Guilherme finalmente parece ter superado a sina de ser "o parceiro de Nelson Cavaquinho" para tornar-se, ele próprio, uma lenda viva e ativa da música brasileira. Figura de carisma ímpar e dono de uma mística toda particular, Nelson acabou - sem querer - ofuscando a existência do parceiro ao longo dos anos. O elegante estilista dos versos, discreto e introspectivo, às vezes nem é lembrado pelos muitos que reverenciam os clássicos legados pela dupla.

No Japão, muitos, pelas mãos do produtor Katsunori Tanaka, já reverenciavam Guilherme de Brito com a estatura que ele merece. As imagens de A flor e o Espinho e as faixas de Samba Guardado revelam também um intérprete afinado, na escola seresteira de Orlando Silva e Sílvio Caldas. A curta trajetória discográfica (só possui quatro álbuns solo, todos gravados a partir de 1980) não reflete a obra de um compositor que tem pelo menos 45 anos de carreira, desde os tempos em que batia à porta da Rádio Nacional (nos anos 50) para divulgar suas músicas.

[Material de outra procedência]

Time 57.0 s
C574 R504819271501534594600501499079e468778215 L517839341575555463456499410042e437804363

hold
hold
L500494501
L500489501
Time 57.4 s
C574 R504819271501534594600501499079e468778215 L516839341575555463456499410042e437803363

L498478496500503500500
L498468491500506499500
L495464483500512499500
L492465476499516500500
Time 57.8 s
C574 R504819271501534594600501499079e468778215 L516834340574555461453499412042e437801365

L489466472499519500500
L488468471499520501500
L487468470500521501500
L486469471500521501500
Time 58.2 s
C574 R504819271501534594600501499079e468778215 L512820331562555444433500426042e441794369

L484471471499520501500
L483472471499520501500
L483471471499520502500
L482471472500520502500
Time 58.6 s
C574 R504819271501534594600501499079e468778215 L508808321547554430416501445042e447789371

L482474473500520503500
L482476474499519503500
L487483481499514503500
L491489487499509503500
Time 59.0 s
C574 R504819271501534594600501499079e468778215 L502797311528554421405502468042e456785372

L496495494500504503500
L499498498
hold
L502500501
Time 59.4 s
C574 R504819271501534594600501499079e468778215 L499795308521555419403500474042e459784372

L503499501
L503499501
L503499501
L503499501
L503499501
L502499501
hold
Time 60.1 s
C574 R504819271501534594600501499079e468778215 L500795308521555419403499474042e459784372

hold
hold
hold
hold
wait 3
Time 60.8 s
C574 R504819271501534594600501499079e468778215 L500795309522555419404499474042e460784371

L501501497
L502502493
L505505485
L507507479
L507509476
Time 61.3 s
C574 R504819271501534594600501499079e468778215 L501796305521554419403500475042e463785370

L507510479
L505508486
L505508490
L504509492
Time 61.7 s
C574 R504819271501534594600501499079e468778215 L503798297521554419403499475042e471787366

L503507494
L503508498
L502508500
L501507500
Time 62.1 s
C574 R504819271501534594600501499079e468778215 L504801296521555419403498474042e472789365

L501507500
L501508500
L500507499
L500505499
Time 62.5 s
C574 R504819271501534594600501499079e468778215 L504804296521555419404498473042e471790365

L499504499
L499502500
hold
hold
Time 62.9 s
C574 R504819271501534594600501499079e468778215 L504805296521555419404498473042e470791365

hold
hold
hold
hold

Desde o tempo do Cabaré dos Bandidos, Guilherme de Brito Bollhorst resignou-se como um Erasmo à sombra de um "Rei vadio". Mais do que nunca, é hora de receber as flores em vida. "Este filme é o lado B do Nelson Cavaquinho de Leon Hirzsman", resume o diretor André Sampaio, referindo-se ao filme rodado em 1970 sobre o parceiro de Britto. "Guilherme era o verdadeiro underground da dupla", conclui Sampaio.